The cases arise from the use of credit reports by insurance companies in setting premiums when new applicants apply for policies. The companies charge higher premiums for applicants with lower credit ratings, but do not disclose these increased charges as "adverse actions." The Ninth Circuit found that under the plain meaning of the statute, these increases were adverse actions that required disclosure under the statute, and that the plaintiffs could proceed with claims that the nondisclosure was willful.
The cases actually generated four certiorari petitions, only two of which were granted. Safeco's petition, which was granted, focused exclusively on the willfulness issue without adding extraneous questions that were less likely to be of interest to the Court, as did the petitions filed by Hartford, State Farm, and GEICO.
The Hartford petition, which was not granted but is likely being held pending the outcome of the case on the merits, faced an additional obstacle in that Hartford entered into a proposed settlement with the plaintiffs after it filed its petition, while the State Farm petition came from a case that actually did not even present the key issue of willfulness.
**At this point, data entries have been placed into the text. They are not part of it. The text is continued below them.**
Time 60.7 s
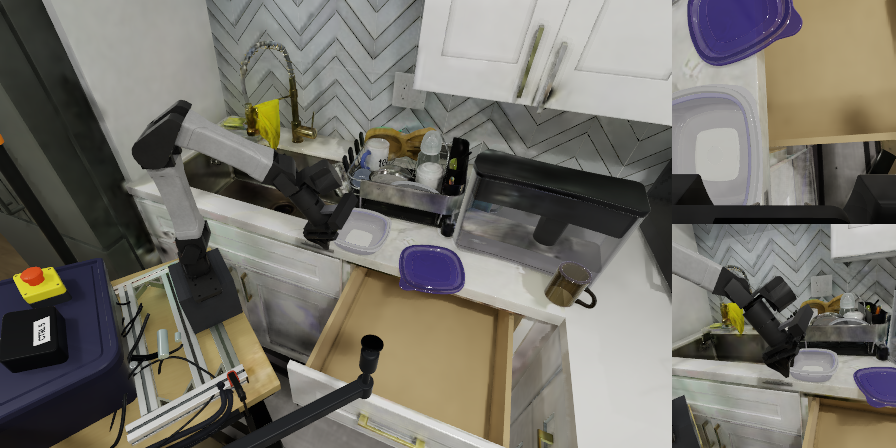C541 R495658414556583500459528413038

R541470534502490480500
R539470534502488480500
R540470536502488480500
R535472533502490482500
The GEICO petition, which was also granted, raises an additional question: A challenge to the Ninth Circuit's adverse action ruling, which is based on GEICO's contention that on the particular facts of its case, the insurance applicant actually "benefited" from the review of credit information (even though a lower premium concededly would have been charged if the credit information was more favorable). We're frankly surprised the Court was willing to consider the additional, factbound question posed by the GEICO petition, but it seems unlikely to be the principal focus of the case.
The bottom line is that these are winnable cases in the Supreme Court, and, now that they are there, it is important to win them. Consumer advocates should be considering how best to support the respondents in these cases.